Style Geekery

If you are not a fan of programming and making pretty websites, this is not the post for you. But if you can get really excited about making a website look the SAME in all browsers, this is the post for you! I just successfully added some PHP to my WordPress theme, along with some tiny CSS tweaks, which allowed me to fix the bane of my existence – the extra space or lack of space above the left hand side of this site.

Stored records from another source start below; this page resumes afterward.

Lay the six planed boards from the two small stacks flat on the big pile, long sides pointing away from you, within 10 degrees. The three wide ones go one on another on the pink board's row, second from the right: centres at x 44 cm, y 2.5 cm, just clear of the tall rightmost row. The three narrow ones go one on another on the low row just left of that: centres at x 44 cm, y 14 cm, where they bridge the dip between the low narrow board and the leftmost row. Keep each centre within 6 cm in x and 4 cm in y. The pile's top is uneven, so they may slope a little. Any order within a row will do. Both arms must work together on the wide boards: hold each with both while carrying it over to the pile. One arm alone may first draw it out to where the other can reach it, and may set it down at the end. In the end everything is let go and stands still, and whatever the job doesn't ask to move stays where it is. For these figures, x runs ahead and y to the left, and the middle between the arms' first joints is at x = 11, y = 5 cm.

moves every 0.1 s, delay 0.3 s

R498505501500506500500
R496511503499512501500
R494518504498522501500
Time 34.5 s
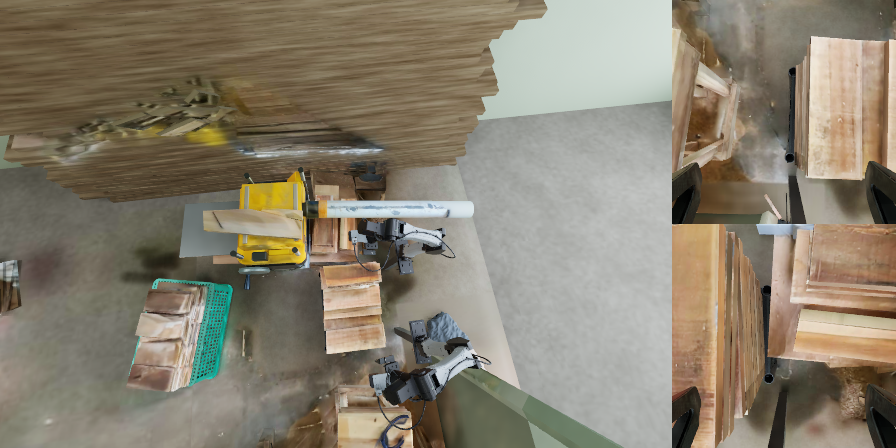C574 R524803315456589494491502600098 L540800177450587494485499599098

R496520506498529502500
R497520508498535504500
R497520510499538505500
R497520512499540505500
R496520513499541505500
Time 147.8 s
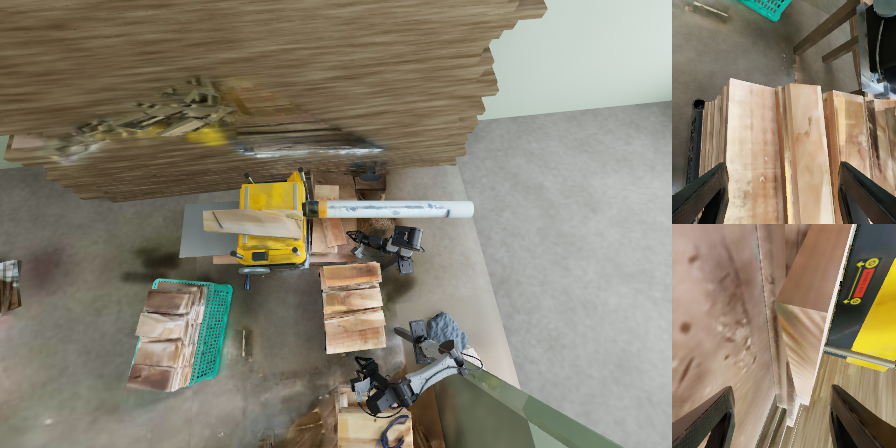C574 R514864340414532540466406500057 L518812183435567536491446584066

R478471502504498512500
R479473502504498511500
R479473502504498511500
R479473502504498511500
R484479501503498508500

See, due to stupidity in the CSS rendering engines, my site didn’t look quite the same in every browser. Soooo close, but no cigar. In IE, the space between the headings and the content was too big. In Firefox on the Mac, there was no space at all. But every other browser I tried agreed on the placement that I wanted. And it has always irked me. But I hate the way that browser testing is usually done with CSS – counting on one bug to fix another.

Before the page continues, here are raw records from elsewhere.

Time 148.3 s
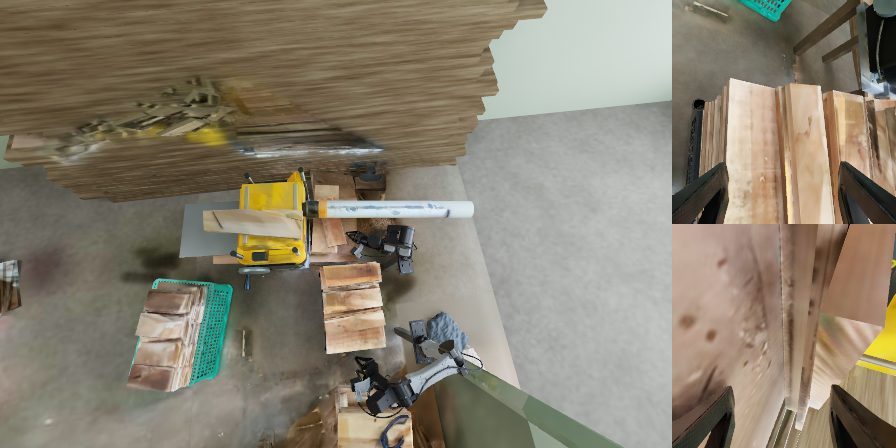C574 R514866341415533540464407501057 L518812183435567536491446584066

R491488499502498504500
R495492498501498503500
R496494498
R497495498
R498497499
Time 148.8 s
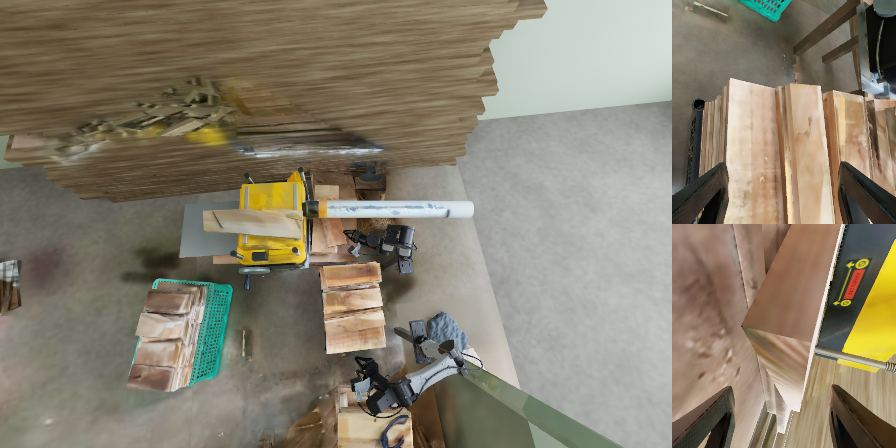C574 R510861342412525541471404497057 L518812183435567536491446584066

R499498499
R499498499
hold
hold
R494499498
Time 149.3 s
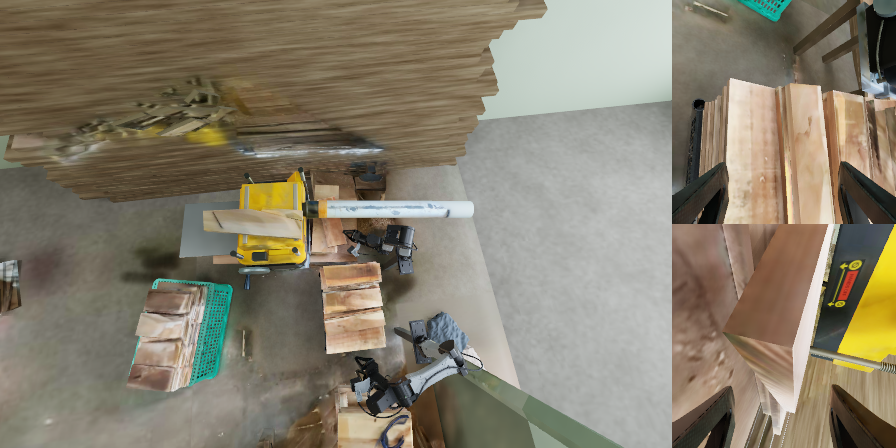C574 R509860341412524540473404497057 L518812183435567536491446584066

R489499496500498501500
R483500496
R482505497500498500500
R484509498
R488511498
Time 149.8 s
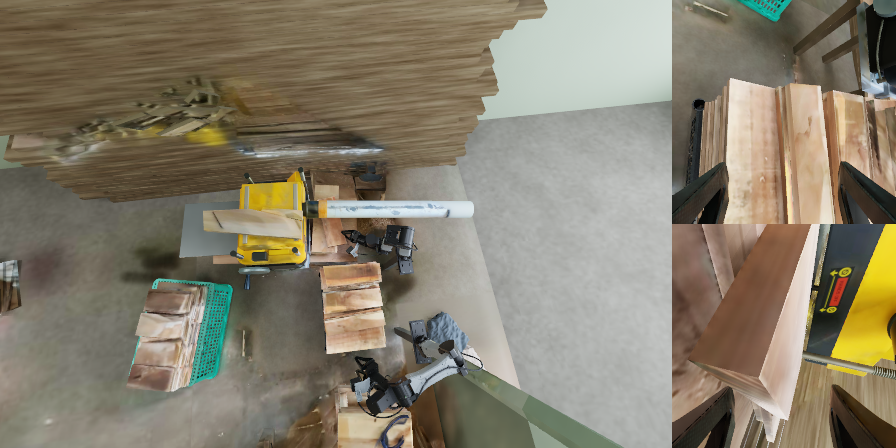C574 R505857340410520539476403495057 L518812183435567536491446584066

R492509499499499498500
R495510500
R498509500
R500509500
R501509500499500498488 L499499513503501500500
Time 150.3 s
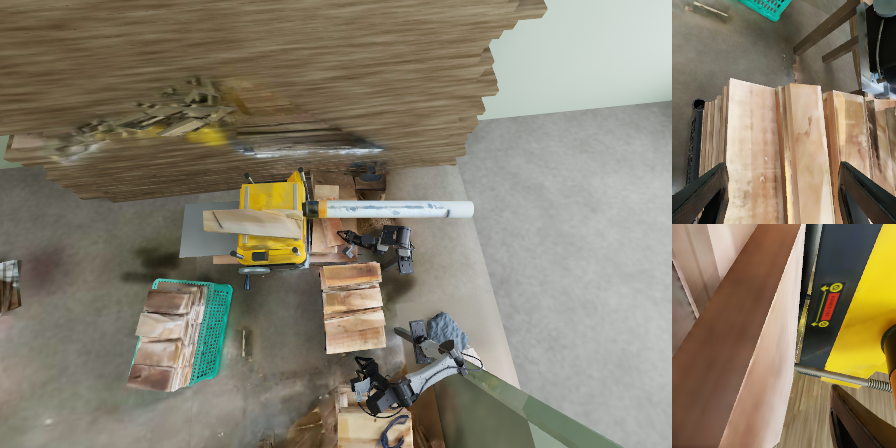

So finally, I spent some time with the Google. I learned about all kinds of mechanisms, both server- and client-side, and found many to just not work. But then I came across this site, where the writer shows some variables that WordPress makes available. His solution is quite elegant, designed specifically for WordPress, and almost perfect.

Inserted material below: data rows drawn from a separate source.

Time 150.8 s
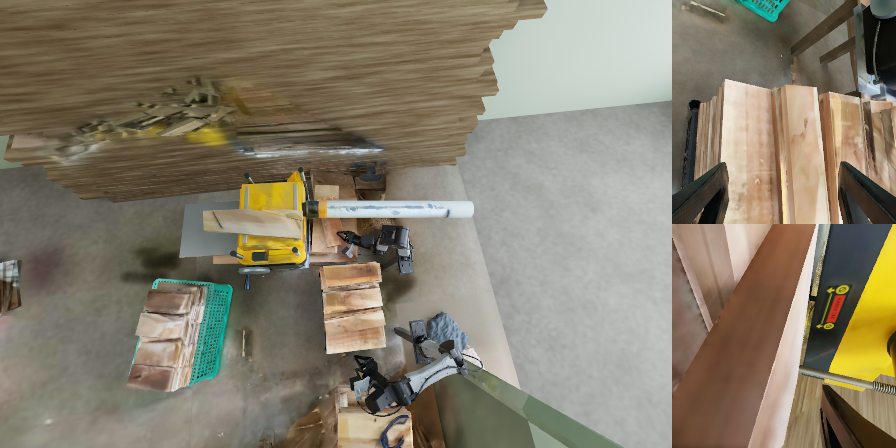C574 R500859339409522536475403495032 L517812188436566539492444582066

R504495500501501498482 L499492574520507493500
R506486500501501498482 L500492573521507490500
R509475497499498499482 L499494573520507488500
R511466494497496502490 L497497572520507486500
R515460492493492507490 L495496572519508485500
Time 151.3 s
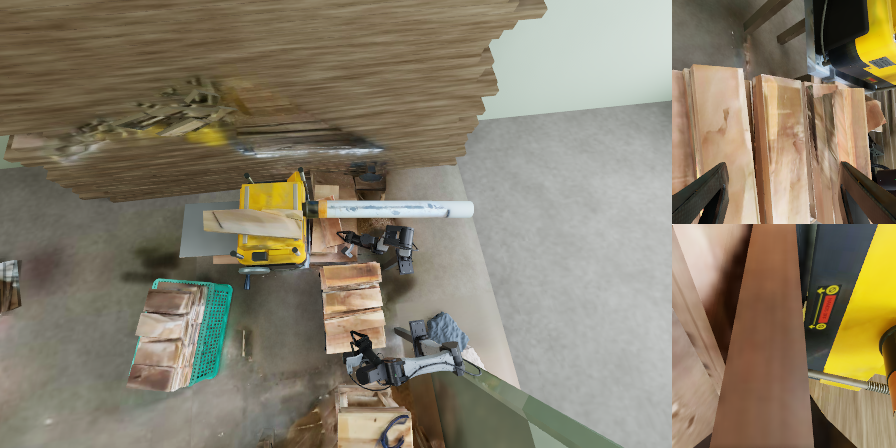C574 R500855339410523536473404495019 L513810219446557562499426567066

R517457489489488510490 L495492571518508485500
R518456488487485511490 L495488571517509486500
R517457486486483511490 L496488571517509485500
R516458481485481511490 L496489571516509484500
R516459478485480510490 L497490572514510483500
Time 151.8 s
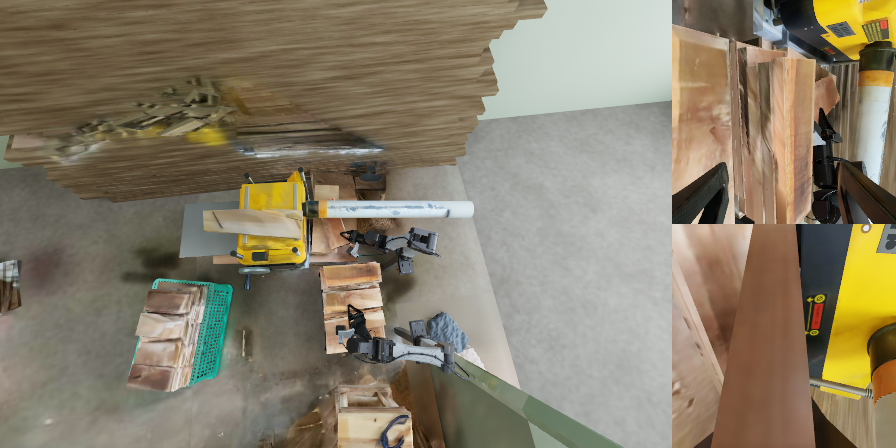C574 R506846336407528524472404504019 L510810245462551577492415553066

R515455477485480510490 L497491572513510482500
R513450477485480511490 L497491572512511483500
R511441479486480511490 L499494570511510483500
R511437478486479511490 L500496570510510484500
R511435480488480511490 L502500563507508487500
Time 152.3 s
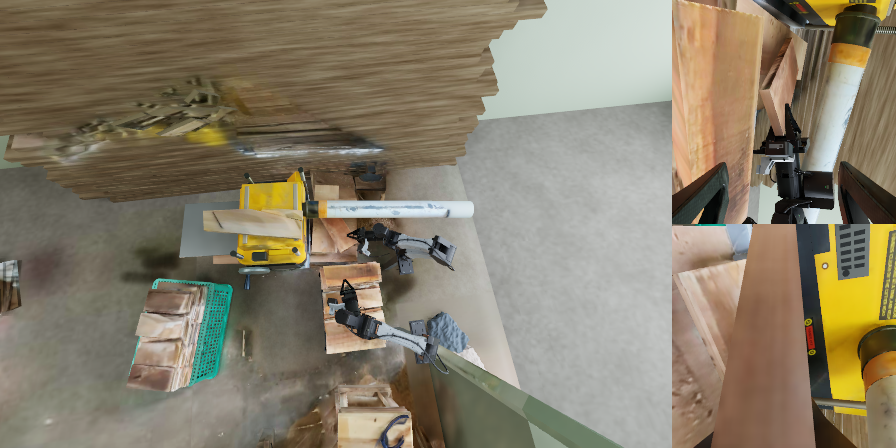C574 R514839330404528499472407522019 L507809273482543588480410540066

I say almost, because it doesn’t differentiate the OS. Since I have a problem specifically with Firefox on a Mac, I really needed that. So I updated his function to suit my needs. Here it is, in all it’s simple glory:

add_filter('body_class','browser_body_class');
function browser_body_class($classes) {
	global $is_lynx, $is_gecko, $is_IE, $is_opera, $is_NS4, $is_safari, $is_chrome, $is_iphone;

	if($is_lynx) $classes[] = 'browser_lynx';
	elseif($is_gecko) $classes[] = 'browser_gecko';
	elseif($is_opera) $classes[] = 'browser_opera';
	elseif($is_NS4) $classes[] = 'browser_ns4';
	elseif($is_safari) $classes[] = 'browser_safari';
	elseif($is_chrome) $classes[] = 'browser_chrome';
	elseif($is_IE) $classes[] = 'browser_ie';
	else $classes[] = 'browser_unknown';

	if($is_iphone) $classes[] = 'mobile_iphone';

	if(strpos($_SERVER['HTTP_USER_AGENT'], 'Mac') !== false) $classes[] = 'os_mac';
	elseif(strpos($_SERVER['HTTP_USER_AGENT'], 'Win') !== false) $classes[] = 'os_win';
	elseif(strpos($_SERVER['HTTP_USER_AGENT'], 'Linux') !== false) $classes[] = 'os_linux';
	else $classes[] = 'os_unknown';

	return $classes;
}

I simply added that to my theme’s functions.php, and the magic happened. What it does is add some classes to the body, which is already being populated by WordPress’ body_class() function. I took the example provided by Nathan Rice, and just added a few things that I needed and preferred. So now that my body tag includes the information I need, I was able to update my CSS thusly:

#content
{
   width:            654px;
   border:           0px;
   margin:           0px;
   padding:          0px;
   position:         absolute;
   top:              59px;
}

.browser_ie.os_win #content
{
   top:              57px;
}

.browser_gecko.os_mac #content
{
   top:              61px;
}

And finally, my website looks right on all the browsers I ever use. And that makes me happy.